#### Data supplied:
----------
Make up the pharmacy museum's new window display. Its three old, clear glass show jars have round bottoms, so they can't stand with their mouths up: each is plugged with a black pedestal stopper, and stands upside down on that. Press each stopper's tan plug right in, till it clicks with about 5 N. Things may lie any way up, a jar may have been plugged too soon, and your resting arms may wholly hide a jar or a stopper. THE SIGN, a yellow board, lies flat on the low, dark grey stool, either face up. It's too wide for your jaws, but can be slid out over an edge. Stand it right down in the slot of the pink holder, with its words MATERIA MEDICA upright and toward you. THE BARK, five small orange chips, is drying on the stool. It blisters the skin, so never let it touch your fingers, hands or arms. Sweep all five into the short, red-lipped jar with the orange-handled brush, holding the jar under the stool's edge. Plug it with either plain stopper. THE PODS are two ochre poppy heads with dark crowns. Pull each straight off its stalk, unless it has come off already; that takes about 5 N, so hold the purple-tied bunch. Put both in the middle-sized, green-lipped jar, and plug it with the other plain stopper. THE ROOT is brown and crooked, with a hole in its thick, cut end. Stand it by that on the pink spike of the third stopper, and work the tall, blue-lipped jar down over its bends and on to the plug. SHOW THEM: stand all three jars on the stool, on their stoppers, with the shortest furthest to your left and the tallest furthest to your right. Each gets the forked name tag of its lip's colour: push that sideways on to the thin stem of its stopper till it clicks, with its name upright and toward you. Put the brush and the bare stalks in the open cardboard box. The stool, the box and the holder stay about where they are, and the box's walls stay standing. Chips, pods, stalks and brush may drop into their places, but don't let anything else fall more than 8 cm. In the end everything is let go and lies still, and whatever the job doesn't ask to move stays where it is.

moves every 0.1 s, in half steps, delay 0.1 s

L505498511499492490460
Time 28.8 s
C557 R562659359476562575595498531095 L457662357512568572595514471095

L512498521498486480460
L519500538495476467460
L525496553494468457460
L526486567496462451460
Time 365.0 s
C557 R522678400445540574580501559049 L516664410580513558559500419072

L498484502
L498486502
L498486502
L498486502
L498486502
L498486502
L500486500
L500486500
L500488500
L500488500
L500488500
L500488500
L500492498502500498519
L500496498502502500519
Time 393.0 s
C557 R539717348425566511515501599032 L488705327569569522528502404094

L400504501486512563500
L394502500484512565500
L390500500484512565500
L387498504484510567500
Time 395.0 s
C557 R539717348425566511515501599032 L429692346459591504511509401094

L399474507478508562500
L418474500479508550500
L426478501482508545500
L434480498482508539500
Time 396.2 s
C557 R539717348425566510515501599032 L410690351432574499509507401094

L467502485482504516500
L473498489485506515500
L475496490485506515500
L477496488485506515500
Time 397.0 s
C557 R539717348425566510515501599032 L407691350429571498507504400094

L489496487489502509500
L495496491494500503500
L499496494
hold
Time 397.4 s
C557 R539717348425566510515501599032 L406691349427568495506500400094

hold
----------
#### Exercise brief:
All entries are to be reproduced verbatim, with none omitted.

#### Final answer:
Make up the pharmacy museum's new window display. Its three old, clear glass show jars have round bottoms, so they can't stand with their mouths up: each is plugged with a black pedestal stopper, and stands upside down on that. Press each stopper's tan plug right in, till it clicks with about 5 N. Things may lie any way up, a jar may have been plugged too soon, and your resting arms may wholly hide a jar or a stopper. THE SIGN, a yellow board, lies flat on the low, dark grey stool, either face up. It's too wide for your jaws, but can be slid out over an edge. Stand it right down in the slot of the pink holder, with its words MATERIA MEDICA upright and toward you. THE BARK, five small orange chips, is drying on the stool. It blisters the skin, so never let it touch your fingers, hands or arms. Sweep all five into the short, red-lipped jar with the orange-handled brush, holding the jar under the stool's edge. Plug it with either plain stopper. THE PODS are two ochre poppy heads with dark crowns. Pull each straight off its stalk, unless it has come off already; that takes about 5 N, so hold the purple-tied bunch. Put both in the middle-sized, green-lipped jar, and plug it with the other plain stopper. THE ROOT is brown and crooked, with a hole in its thick, cut end. Stand it by that on the pink spike of the third stopper, and work the tall, blue-lipped jar down over its bends and on to the plug. SHOW THEM: stand all three jars on the stool, on their stoppers, with the shortest furthest to your left and the tallest furthest to your right. Each gets the forked name tag of its lip's colour: push that sideways on to the thin stem of its stopper till it clicks, with its name upright and toward you. Put the brush and the bare stalks in the open cardboard box. The stool, the box and the holder stay about where they are, and the box's walls stay standing. Chips, pods, stalks and brush may drop into their places, but don't let anything else fall more than 8 cm. In the end everything is let go and lies still, and whatever the job doesn't ask to move stays where it is.

moves every 0.1 s, in half steps, delay 0.1 s

L505498511499492490460
Time 28.8 s
C557 R562659359476562575595498531095 L457662357512568572595514471095

L512498521498486480460
L519500538495476467460
L525496553494468457460
L526486567496462451460
Time 365.0 s
C557 R522678400445540574580501559049 L516664410580513558559500419072

L498484502
L498486502
L498486502
L498486502
L498486502
L498486502
L500486500
L500486500
L500488500
L500488500
L500488500
L500488500
L500492498502500498519
L500496498502502500519
Time 393.0 s
C557 R539717348425566511515501599032 L488705327569569522528502404094

L400504501486512563500
L394502500484512565500
L390500500484512565500
L387498504484510567500
Time 395.0 s
C557 R539717348425566511515501599032 L429692346459591504511509401094

L399474507478508562500
L418474500479508550500
L426478501482508545500
L434480498482508539500
Time 396.2 s
C557 R539717348425566510515501599032 L410690351432574499509507401094

L467502485482504516500
L473498489485506515500
L475496490485506515500
L477496488485506515500
Time 397.0 s
C557 R539717348425566510515501599032 L407691350429571498507504400094

L489496487489502509500
L495496491494500503500
L499496494
hold
Time 397.4 s
C557 R539717348425566510515501599032 L406691349427568495506500400094

hold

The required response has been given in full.